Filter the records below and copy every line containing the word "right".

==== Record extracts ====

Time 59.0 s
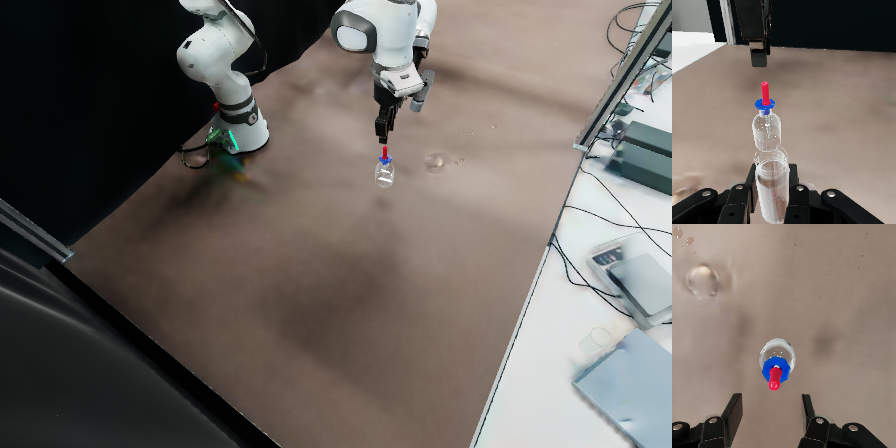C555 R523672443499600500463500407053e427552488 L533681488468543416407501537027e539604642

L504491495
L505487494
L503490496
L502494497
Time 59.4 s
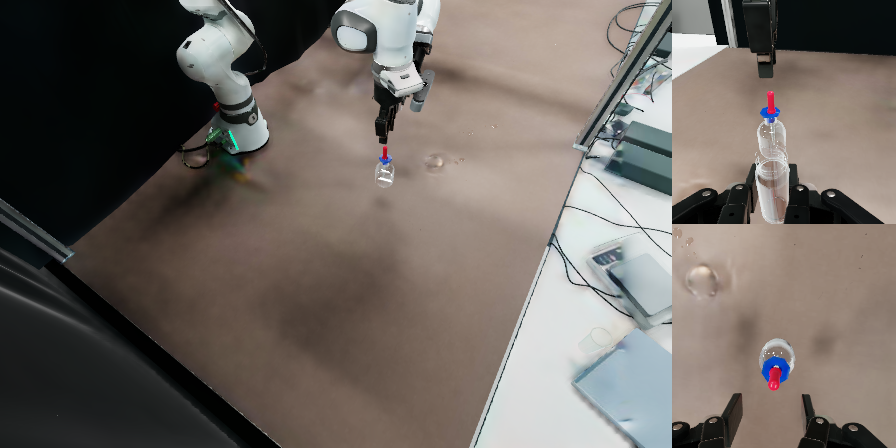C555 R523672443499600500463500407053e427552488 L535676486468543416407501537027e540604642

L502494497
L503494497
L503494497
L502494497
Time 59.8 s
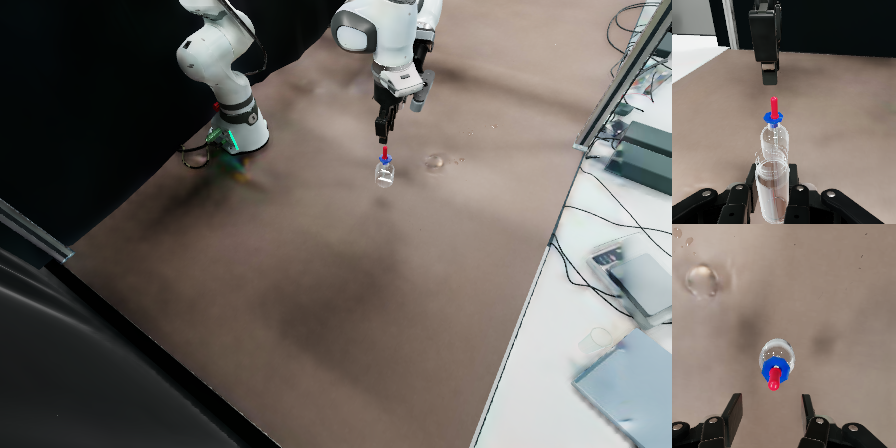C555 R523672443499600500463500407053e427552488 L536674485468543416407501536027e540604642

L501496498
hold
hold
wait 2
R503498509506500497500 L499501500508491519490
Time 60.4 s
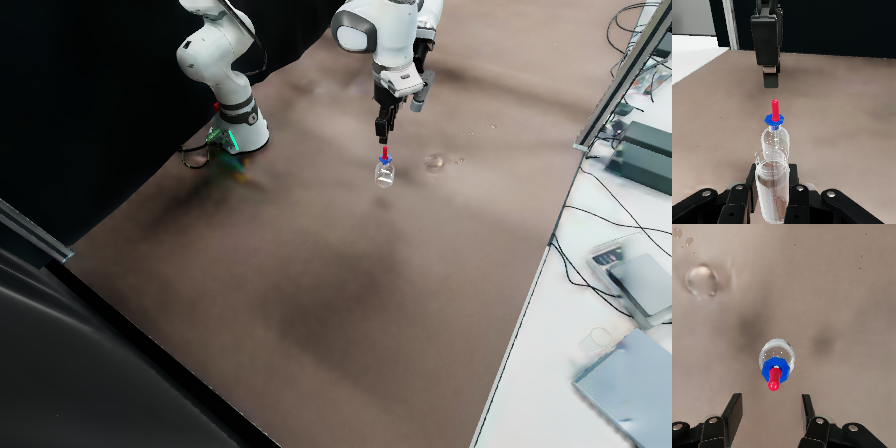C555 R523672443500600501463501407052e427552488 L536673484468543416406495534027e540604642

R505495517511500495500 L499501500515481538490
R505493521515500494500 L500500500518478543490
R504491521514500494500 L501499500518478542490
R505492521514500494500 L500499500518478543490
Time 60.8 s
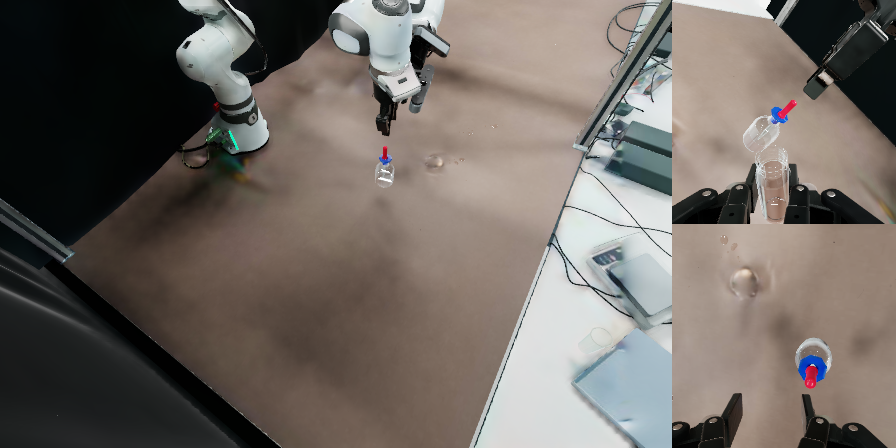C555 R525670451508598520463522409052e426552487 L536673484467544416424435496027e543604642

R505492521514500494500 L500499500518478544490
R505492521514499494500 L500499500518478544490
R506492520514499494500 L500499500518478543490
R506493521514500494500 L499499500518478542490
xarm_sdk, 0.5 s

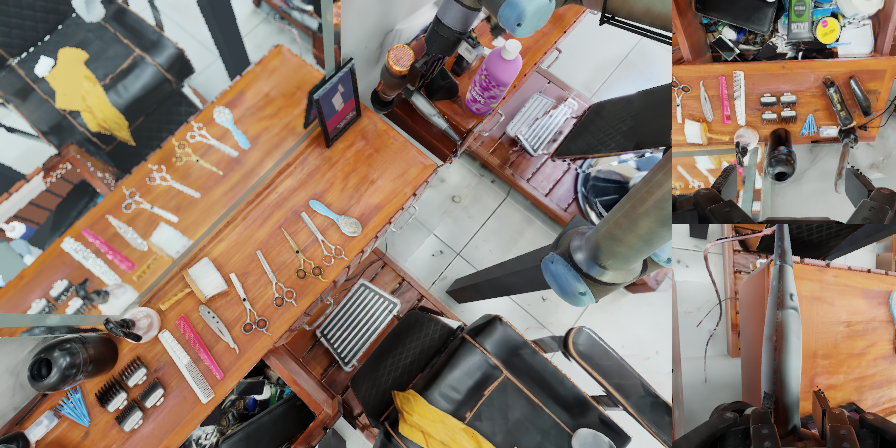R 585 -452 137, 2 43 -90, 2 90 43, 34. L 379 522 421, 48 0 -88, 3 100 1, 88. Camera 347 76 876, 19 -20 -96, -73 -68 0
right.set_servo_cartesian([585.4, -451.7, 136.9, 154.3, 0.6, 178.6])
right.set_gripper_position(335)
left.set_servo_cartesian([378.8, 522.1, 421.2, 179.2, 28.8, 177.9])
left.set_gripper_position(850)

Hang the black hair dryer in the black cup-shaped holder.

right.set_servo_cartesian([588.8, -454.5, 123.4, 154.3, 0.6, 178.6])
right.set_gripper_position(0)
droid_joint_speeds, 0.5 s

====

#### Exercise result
right.set_servo_cartesian([585.4, -451.7, 136.9, 154.3, 0.6, 178.6])
right.set_gripper_position(335)
right.set_servo_cartesian([588.8, -454.5, 123.4, 154.3, 0.6, 178.6])
right.set_gripper_position(0)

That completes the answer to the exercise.